The end of diesel cars in Europe is near: EU lawmakers make a decisive move

The European Parliament wants much tougher emission laws

Europe will soon become a place where diesel engines will be banned, at least for passenger cars. The European Parliament recommended yesterday that the EU member states and European Commission "act swiftly to improve tests and checks on new cars on EU roads." 

According to a press release from the European Parliament, MEPs amended EU “type approval” rules to make environmental and safety testing more independent, with stricter oversight of cars already on the road.

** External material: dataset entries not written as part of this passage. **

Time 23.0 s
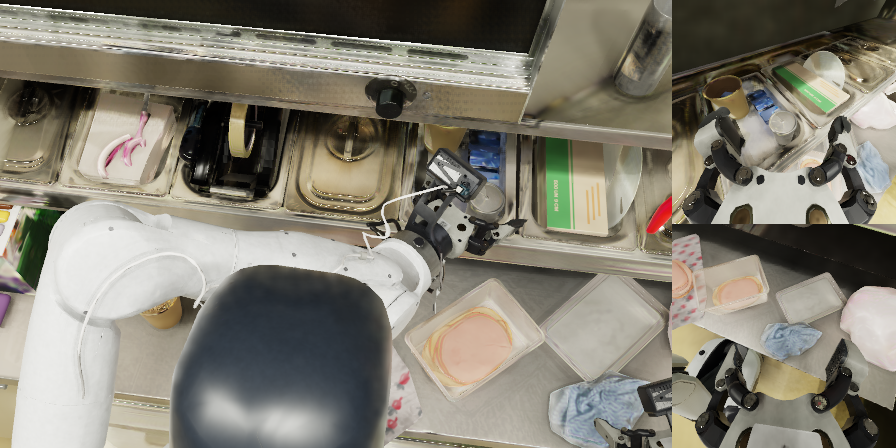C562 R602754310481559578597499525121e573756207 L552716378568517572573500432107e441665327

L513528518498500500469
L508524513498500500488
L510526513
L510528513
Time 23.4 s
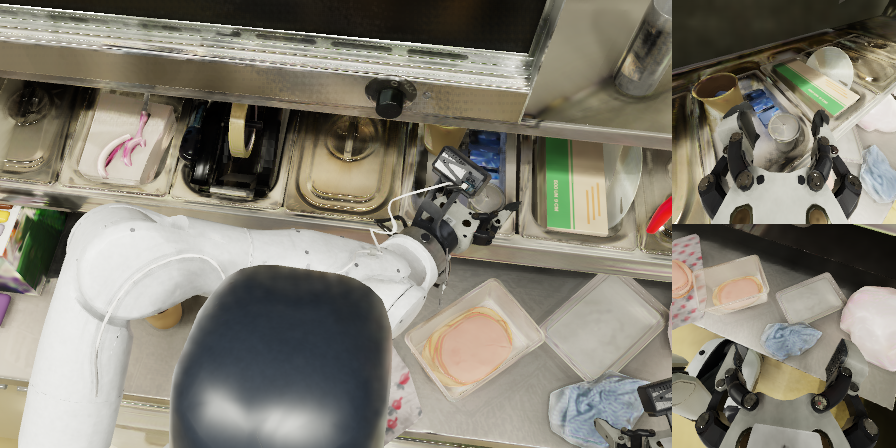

In the wake of the Dieselgate scandal, now extended to other European automakers, members concluded that although the EU Commission and member states were already aware, more than a decade ago, that diesel cars’ nitrogen oxide (NOx) emissions in laboratory tests differ markedly from those measured on the roads, they failed to act appropriately to protect air quality and public health.

MEPs also recommended that EU legislation on real driving emissions should be adopted swiftly, with tests covering a wide range of driving conditions, but also with non-predictable variations to detect illegal defeat devices. 

Each year EU member states would have to test at least 20% of the car models placed on the market in their country in the previous year, and fines imposed by the Commission on car manufacturers who falsify test results could be of €30,000 per vehicle. Penalty revenue should be used to support market surveillance, benefit affected consumers or for environmental protection.

In a move that will most likely signal the end of diesel engines in Europe, the European Parliament recommended that car buyers affected by the scandal should be financially compensated by the car manufacturers involved. This would force carmakers to take extra care in reducing NOx emissions for diesel engines, with additional costs that would make diesel cars too expensive.

There is a strong possibility that starting from 2020, diesel cars will be replaced by hybrids, as the market will shift towards `cleaner` cars in the same price range.